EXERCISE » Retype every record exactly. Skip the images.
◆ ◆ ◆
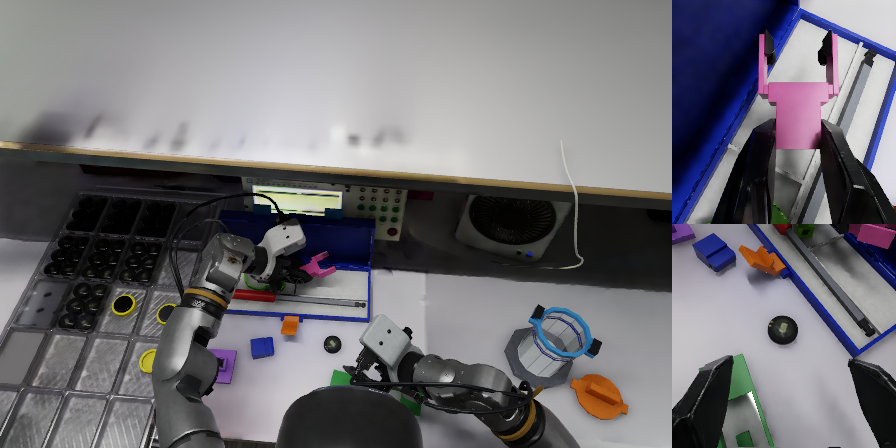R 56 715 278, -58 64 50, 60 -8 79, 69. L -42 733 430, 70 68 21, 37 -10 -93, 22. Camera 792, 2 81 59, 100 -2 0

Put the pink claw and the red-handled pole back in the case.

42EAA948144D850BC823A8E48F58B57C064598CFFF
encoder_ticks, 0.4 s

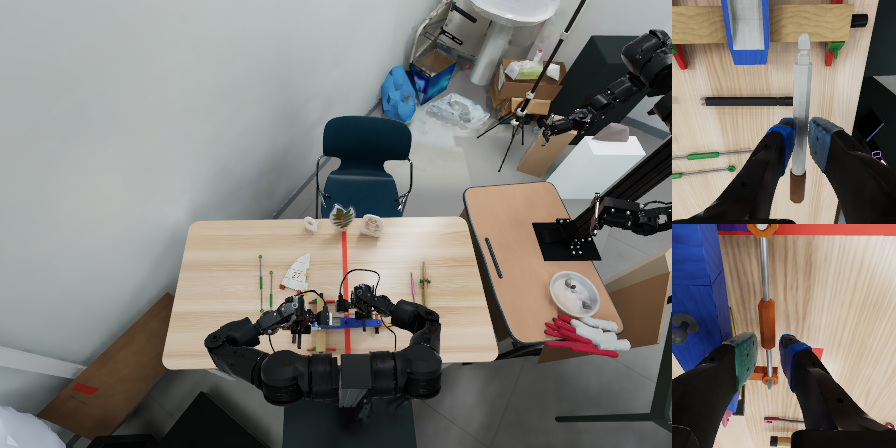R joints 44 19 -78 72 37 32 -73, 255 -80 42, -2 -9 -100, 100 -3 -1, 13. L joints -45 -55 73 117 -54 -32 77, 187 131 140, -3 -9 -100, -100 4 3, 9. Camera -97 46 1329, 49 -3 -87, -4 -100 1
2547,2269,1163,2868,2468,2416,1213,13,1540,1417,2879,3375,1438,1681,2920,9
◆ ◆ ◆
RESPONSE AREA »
R 56 715 278, -58 64 50, 60 -8 79, 69. L -42 733 430, 70 68 21, 37 -10 -93, 22. Camera 792, 2 81 59, 100 -2 0

Put the pink claw and the red-handled pole back in the case.

42EAA948144D850BC823A8E48F58B57C064598CFFF
encoder_ticks, 0.4 s

R joints 44 19 -78 72 37 32 -73, 255 -80 42, -2 -9 -100, 100 -3 -1, 13. L joints -45 -55 73 117 -54 -32 77, 187 131 140, -3 -9 -100, -100 4 3, 9. Camera -97 46 1329, 49 -3 -87, -4 -100 1
2547,2269,1163,2868,2468,2416,1213,13,1540,1417,2879,3375,1438,1681,2920,9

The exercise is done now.